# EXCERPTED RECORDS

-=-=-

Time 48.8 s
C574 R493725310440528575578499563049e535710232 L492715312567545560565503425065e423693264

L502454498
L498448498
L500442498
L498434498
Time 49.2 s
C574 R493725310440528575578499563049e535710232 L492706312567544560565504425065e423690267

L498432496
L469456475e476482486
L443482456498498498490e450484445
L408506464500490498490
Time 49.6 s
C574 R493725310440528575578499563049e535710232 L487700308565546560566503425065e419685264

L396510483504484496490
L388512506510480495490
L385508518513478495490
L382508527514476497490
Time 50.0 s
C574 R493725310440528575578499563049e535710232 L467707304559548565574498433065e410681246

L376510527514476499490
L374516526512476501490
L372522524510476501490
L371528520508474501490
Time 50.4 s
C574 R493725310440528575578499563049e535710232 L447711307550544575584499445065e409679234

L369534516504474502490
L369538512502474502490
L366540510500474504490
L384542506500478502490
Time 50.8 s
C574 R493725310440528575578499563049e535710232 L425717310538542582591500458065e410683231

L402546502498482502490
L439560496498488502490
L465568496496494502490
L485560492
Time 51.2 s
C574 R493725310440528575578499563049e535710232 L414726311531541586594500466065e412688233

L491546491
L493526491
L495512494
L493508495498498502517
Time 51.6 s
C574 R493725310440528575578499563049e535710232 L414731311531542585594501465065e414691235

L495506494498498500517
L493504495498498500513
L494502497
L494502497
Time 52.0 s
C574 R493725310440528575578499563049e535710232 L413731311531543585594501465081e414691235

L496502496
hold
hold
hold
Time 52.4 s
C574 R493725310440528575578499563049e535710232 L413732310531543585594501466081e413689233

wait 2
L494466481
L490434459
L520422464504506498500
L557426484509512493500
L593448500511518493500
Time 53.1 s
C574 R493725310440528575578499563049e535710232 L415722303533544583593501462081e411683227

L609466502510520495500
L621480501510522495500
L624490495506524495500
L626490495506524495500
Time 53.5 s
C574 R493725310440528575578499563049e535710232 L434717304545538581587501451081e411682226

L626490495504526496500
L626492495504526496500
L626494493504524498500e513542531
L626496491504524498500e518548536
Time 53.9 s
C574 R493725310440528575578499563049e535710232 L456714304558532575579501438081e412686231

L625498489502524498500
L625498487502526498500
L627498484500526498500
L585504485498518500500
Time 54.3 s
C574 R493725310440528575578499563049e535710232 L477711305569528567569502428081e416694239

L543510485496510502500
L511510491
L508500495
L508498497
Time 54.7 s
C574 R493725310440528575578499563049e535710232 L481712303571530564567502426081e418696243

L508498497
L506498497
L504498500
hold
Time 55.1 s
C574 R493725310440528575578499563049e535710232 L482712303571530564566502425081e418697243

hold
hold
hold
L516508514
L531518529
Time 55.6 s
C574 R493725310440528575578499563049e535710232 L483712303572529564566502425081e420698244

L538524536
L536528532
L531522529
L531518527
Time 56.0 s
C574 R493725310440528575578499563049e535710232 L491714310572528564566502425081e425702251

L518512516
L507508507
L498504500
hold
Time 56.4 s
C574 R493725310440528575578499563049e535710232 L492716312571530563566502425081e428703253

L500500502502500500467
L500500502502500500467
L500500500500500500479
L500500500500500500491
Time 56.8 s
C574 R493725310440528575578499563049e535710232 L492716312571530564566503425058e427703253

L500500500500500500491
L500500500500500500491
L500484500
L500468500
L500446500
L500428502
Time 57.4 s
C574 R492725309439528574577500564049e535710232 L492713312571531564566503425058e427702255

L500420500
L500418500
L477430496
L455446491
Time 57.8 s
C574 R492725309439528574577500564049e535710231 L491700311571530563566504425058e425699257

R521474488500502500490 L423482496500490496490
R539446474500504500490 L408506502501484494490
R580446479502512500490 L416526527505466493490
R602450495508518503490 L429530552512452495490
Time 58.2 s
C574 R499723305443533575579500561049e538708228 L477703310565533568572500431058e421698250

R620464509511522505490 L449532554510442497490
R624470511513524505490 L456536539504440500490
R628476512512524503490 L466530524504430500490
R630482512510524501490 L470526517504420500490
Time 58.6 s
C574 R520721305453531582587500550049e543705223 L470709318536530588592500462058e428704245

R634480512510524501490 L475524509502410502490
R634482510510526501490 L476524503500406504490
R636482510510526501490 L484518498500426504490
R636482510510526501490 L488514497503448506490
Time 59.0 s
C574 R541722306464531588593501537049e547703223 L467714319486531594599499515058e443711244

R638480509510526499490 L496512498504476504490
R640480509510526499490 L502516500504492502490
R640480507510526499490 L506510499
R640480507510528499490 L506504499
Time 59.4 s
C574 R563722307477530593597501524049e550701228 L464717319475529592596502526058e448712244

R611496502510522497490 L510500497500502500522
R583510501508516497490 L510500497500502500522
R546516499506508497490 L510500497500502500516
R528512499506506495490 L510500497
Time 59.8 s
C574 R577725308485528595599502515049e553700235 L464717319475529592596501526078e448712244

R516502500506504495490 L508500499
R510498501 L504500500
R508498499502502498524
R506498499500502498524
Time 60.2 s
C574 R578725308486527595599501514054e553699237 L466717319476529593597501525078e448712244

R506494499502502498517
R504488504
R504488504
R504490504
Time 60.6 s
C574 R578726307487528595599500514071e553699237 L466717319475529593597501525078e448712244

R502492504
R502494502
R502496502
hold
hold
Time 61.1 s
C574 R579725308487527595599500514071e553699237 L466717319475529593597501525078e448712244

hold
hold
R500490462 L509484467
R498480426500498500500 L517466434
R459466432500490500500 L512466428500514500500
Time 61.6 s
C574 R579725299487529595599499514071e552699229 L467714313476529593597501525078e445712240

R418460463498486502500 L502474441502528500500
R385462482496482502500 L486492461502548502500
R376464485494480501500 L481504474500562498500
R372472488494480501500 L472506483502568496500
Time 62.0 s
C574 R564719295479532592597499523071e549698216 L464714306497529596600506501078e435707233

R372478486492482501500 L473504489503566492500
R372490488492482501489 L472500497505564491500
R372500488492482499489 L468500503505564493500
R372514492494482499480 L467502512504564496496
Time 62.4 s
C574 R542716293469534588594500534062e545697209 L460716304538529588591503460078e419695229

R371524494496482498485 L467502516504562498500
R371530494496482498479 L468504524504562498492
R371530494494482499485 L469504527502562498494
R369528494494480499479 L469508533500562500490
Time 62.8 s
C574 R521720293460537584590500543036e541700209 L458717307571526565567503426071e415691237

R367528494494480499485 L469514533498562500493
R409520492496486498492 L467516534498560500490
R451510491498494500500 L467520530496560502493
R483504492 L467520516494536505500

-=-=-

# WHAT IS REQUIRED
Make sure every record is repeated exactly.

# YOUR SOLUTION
Time 48.8 s
C574 R493725310440528575578499563049e535710232 L492715312567545560565503425065e423693264

L502454498
L498448498
L500442498
L498434498
Time 49.2 s
C574 R493725310440528575578499563049e535710232 L492706312567544560565504425065e423690267

L498432496
L469456475e476482486
L443482456498498498490e450484445
L408506464500490498490
Time 49.6 s
C574 R493725310440528575578499563049e535710232 L487700308565546560566503425065e419685264

L396510483504484496490
L388512506510480495490
L385508518513478495490
L382508527514476497490
Time 50.0 s
C574 R493725310440528575578499563049e535710232 L467707304559548565574498433065e410681246

L376510527514476499490
L374516526512476501490
L372522524510476501490
L371528520508474501490
Time 50.4 s
C574 R493725310440528575578499563049e535710232 L447711307550544575584499445065e409679234

L369534516504474502490
L369538512502474502490
L366540510500474504490
L384542506500478502490
Time 50.8 s
C574 R493725310440528575578499563049e535710232 L425717310538542582591500458065e410683231

L402546502498482502490
L439560496498488502490
L465568496496494502490
L485560492
Time 51.2 s
C574 R493725310440528575578499563049e535710232 L414726311531541586594500466065e412688233

L491546491
L493526491
L495512494
L493508495498498502517
Time 51.6 s
C574 R493725310440528575578499563049e535710232 L414731311531542585594501465065e414691235

L495506494498498500517
L493504495498498500513
L494502497
L494502497
Time 52.0 s
C574 R493725310440528575578499563049e535710232 L413731311531543585594501465081e414691235

L496502496
hold
hold
hold
Time 52.4 s
C574 R493725310440528575578499563049e535710232 L413732310531543585594501466081e413689233

wait 2
L494466481
L490434459
L520422464504506498500
L557426484509512493500
L593448500511518493500
Time 53.1 s
C574 R493725310440528575578499563049e535710232 L415722303533544583593501462081e411683227

L609466502510520495500
L621480501510522495500
L624490495506524495500
L626490495506524495500
Time 53.5 s
C574 R493725310440528575578499563049e535710232 L434717304545538581587501451081e411682226

L626490495504526496500
L626492495504526496500
L626494493504524498500e513542531
L626496491504524498500e518548536
Time 53.9 s
C574 R493725310440528575578499563049e535710232 L456714304558532575579501438081e412686231

L625498489502524498500
L625498487502526498500
L627498484500526498500
L585504485498518500500
Time 54.3 s
C574 R493725310440528575578499563049e535710232 L477711305569528567569502428081e416694239

L543510485496510502500
L511510491
L508500495
L508498497
Time 54.7 s
C574 R493725310440528575578499563049e535710232 L481712303571530564567502426081e418696243

L508498497
L506498497
L504498500
hold
Time 55.1 s
C574 R493725310440528575578499563049e535710232 L482712303571530564566502425081e418697243

hold
hold
hold
L516508514
L531518529
Time 55.6 s
C574 R493725310440528575578499563049e535710232 L483712303572529564566502425081e420698244

L538524536
L536528532
L531522529
L531518527
Time 56.0 s
C574 R493725310440528575578499563049e535710232 L491714310572528564566502425081e425702251

L518512516
L507508507
L498504500
hold
Time 56.4 s
C574 R493725310440528575578499563049e535710232 L492716312571530563566502425081e428703253

L500500502502500500467
L500500502502500500467
L500500500500500500479
L500500500500500500491
Time 56.8 s
C574 R493725310440528575578499563049e535710232 L492716312571530564566503425058e427703253

L500500500500500500491
L500500500500500500491
L500484500
L500468500
L500446500
L500428502
Time 57.4 s
C574 R492725309439528574577500564049e535710232 L492713312571531564566503425058e427702255

L500420500
L500418500
L477430496
L455446491
Time 57.8 s
C574 R492725309439528574577500564049e535710231 L491700311571530563566504425058e425699257

R521474488500502500490 L423482496500490496490
R539446474500504500490 L408506502501484494490
R580446479502512500490 L416526527505466493490
R602450495508518503490 L429530552512452495490
Time 58.2 s
C574 R499723305443533575579500561049e538708228 L477703310565533568572500431058e421698250

R620464509511522505490 L449532554510442497490
R624470511513524505490 L456536539504440500490
R628476512512524503490 L466530524504430500490
R630482512510524501490 L470526517504420500490
Time 58.6 s
C574 R520721305453531582587500550049e543705223 L470709318536530588592500462058e428704245

R634480512510524501490 L475524509502410502490
R634482510510526501490 L476524503500406504490
R636482510510526501490 L484518498500426504490
R636482510510526501490 L488514497503448506490
Time 59.0 s
C574 R541722306464531588593501537049e547703223 L467714319486531594599499515058e443711244

R638480509510526499490 L496512498504476504490
R640480509510526499490 L502516500504492502490
R640480507510526499490 L506510499
R640480507510528499490 L506504499
Time 59.4 s
C574 R563722307477530593597501524049e550701228 L464717319475529592596502526058e448712244

R611496502510522497490 L510500497500502500522
R583510501508516497490 L510500497500502500522
R546516499506508497490 L510500497500502500516
R528512499506506495490 L510500497
Time 59.8 s
C574 R577725308485528595599502515049e553700235 L464717319475529592596501526078e448712244

R516502500506504495490 L508500499
R510498501 L504500500
R508498499502502498524
R506498499500502498524
Time 60.2 s
C574 R578725308486527595599501514054e553699237 L466717319476529593597501525078e448712244

R506494499502502498517
R504488504
R504488504
R504490504
Time 60.6 s
C574 R578726307487528595599500514071e553699237 L466717319475529593597501525078e448712244

R502492504
R502494502
R502496502
hold
hold
Time 61.1 s
C574 R579725308487527595599500514071e553699237 L466717319475529593597501525078e448712244

hold
hold
R500490462 L509484467
R498480426500498500500 L517466434
R459466432500490500500 L512466428500514500500
Time 61.6 s
C574 R579725299487529595599499514071e552699229 L467714313476529593597501525078e445712240

R418460463498486502500 L502474441502528500500
R385462482496482502500 L486492461502548502500
R376464485494480501500 L481504474500562498500
R372472488494480501500 L472506483502568496500
Time 62.0 s
C574 R564719295479532592597499523071e549698216 L464714306497529596600506501078e435707233

R372478486492482501500 L473504489503566492500
R372490488492482501489 L472500497505564491500
R372500488492482499489 L468500503505564493500
R372514492494482499480 L467502512504564496496
Time 62.4 s
C574 R542716293469534588594500534062e545697209 L460716304538529588591503460078e419695229

R371524494496482498485 L467502516504562498500
R371530494496482498479 L468504524504562498492
R371530494494482499485 L469504527502562498494
R369528494494480499479 L469508533500562500490
Time 62.8 s
C574 R521720293460537584590500543036e541700209 L458717307571526565567503426071e415691237

R367528494494480499485 L469514533498562500493
R409520492496486498492 L467516534498560500490
R451510491498494500500 L467520530496560502493
R483504492 L467520516494536505500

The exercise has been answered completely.